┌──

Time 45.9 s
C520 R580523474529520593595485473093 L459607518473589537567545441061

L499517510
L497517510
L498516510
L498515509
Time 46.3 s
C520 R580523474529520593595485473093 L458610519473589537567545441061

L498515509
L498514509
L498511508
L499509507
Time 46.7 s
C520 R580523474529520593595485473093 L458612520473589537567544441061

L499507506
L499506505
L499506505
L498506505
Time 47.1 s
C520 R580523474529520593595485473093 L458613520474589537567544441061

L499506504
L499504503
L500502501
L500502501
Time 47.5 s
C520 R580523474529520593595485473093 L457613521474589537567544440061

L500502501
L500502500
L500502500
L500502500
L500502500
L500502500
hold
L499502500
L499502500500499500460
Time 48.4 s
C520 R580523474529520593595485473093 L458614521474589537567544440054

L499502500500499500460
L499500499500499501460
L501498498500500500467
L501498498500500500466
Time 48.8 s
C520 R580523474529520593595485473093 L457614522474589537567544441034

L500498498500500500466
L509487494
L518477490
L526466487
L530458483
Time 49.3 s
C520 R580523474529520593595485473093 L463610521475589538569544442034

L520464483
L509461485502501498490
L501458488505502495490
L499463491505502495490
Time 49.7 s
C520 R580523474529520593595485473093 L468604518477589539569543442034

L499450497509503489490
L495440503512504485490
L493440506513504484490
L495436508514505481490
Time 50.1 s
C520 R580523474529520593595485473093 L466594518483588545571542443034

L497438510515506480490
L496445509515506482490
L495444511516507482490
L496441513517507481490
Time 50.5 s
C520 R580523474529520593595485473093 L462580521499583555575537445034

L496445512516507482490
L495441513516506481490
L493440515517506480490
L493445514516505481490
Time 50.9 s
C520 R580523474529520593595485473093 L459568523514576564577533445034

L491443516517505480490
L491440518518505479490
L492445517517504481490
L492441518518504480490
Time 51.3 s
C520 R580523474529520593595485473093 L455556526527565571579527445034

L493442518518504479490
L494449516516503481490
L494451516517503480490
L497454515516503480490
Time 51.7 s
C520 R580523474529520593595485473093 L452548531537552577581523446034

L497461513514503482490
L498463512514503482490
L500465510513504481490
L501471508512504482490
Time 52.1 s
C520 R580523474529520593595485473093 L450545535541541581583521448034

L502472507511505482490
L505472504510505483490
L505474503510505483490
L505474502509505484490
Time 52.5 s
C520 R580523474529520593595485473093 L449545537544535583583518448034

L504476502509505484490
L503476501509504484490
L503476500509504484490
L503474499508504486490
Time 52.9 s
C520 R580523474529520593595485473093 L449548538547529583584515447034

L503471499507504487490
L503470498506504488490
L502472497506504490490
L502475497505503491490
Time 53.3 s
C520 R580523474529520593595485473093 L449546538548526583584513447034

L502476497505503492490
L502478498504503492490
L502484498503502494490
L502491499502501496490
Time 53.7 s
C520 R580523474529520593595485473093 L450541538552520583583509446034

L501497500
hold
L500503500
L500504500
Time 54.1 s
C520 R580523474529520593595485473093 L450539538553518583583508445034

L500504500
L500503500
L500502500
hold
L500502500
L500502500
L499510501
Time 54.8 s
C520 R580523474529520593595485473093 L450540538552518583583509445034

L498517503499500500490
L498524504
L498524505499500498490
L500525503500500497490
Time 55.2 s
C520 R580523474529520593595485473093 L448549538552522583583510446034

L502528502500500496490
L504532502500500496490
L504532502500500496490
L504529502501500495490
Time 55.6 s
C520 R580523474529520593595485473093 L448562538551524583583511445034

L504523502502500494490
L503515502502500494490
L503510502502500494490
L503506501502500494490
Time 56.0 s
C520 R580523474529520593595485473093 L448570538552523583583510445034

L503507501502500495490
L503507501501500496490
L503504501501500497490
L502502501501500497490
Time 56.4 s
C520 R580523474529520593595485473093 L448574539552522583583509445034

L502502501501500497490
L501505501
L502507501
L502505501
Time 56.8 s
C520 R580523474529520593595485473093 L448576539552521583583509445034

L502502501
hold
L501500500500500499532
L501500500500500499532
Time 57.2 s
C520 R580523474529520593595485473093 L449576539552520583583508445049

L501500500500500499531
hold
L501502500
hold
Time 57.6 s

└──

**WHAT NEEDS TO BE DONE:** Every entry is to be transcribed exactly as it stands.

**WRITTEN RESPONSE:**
Time 45.9 s
C520 R580523474529520593595485473093 L459607518473589537567545441061

L499517510
L497517510
L498516510
L498515509
Time 46.3 s
C520 R580523474529520593595485473093 L458610519473589537567545441061

L498515509
L498514509
L498511508
L499509507
Time 46.7 s
C520 R580523474529520593595485473093 L458612520473589537567544441061

L499507506
L499506505
L499506505
L498506505
Time 47.1 s
C520 R580523474529520593595485473093 L458613520474589537567544441061

L499506504
L499504503
L500502501
L500502501
Time 47.5 s
C520 R580523474529520593595485473093 L457613521474589537567544440061

L500502501
L500502500
L500502500
L500502500
L500502500
L500502500
hold
L499502500
L499502500500499500460
Time 48.4 s
C520 R580523474529520593595485473093 L458614521474589537567544440054

L499502500500499500460
L499500499500499501460
L501498498500500500467
L501498498500500500466
Time 48.8 s
C520 R580523474529520593595485473093 L457614522474589537567544441034

L500498498500500500466
L509487494
L518477490
L526466487
L530458483
Time 49.3 s
C520 R580523474529520593595485473093 L463610521475589538569544442034

L520464483
L509461485502501498490
L501458488505502495490
L499463491505502495490
Time 49.7 s
C520 R580523474529520593595485473093 L468604518477589539569543442034

L499450497509503489490
L495440503512504485490
L493440506513504484490
L495436508514505481490
Time 50.1 s
C520 R580523474529520593595485473093 L466594518483588545571542443034

L497438510515506480490
L496445509515506482490
L495444511516507482490
L496441513517507481490
Time 50.5 s
C520 R580523474529520593595485473093 L462580521499583555575537445034

L496445512516507482490
L495441513516506481490
L493440515517506480490
L493445514516505481490
Time 50.9 s
C520 R580523474529520593595485473093 L459568523514576564577533445034

L491443516517505480490
L491440518518505479490
L492445517517504481490
L492441518518504480490
Time 51.3 s
C520 R580523474529520593595485473093 L455556526527565571579527445034

L493442518518504479490
L494449516516503481490
L494451516517503480490
L497454515516503480490
Time 51.7 s
C520 R580523474529520593595485473093 L452548531537552577581523446034

L497461513514503482490
L498463512514503482490
L500465510513504481490
L501471508512504482490
Time 52.1 s
C520 R580523474529520593595485473093 L450545535541541581583521448034

L502472507511505482490
L505472504510505483490
L505474503510505483490
L505474502509505484490
Time 52.5 s
C520 R580523474529520593595485473093 L449545537544535583583518448034

L504476502509505484490
L503476501509504484490
L503476500509504484490
L503474499508504486490
Time 52.9 s
C520 R580523474529520593595485473093 L449548538547529583584515447034

L503471499507504487490
L503470498506504488490
L502472497506504490490
L502475497505503491490
Time 53.3 s
C520 R580523474529520593595485473093 L449546538548526583584513447034

L502476497505503492490
L502478498504503492490
L502484498503502494490
L502491499502501496490
Time 53.7 s
C520 R580523474529520593595485473093 L450541538552520583583509446034

L501497500
hold
L500503500
L500504500
Time 54.1 s
C520 R580523474529520593595485473093 L450539538553518583583508445034

L500504500
L500503500
L500502500
hold
L500502500
L500502500
L499510501
Time 54.8 s
C520 R580523474529520593595485473093 L450540538552518583583509445034

L498517503499500500490
L498524504
L498524505499500498490
L500525503500500497490
Time 55.2 s
C520 R580523474529520593595485473093 L448549538552522583583510446034

L502528502500500496490
L504532502500500496490
L504532502500500496490
L504529502501500495490
Time 55.6 s
C520 R580523474529520593595485473093 L448562538551524583583511445034

L504523502502500494490
L503515502502500494490
L503510502502500494490
L503506501502500494490
Time 56.0 s
C520 R580523474529520593595485473093 L448570538552523583583510445034

L503507501502500495490
L503507501501500496490
L503504501501500497490
L502502501501500497490
Time 56.4 s
C520 R580523474529520593595485473093 L448574539552522583583509445034

L502502501501500497490
L501505501
L502507501
L502505501
Time 56.8 s
C520 R580523474529520593595485473093 L448576539552521583583509445034

L502502501
hold
L501500500500500499532
L501500500500500499532
Time 57.2 s
C520 R580523474529520593595485473093 L449576539552520583583508445049

L501500500500500499531
hold
L501502500
hold
Time 57.6 s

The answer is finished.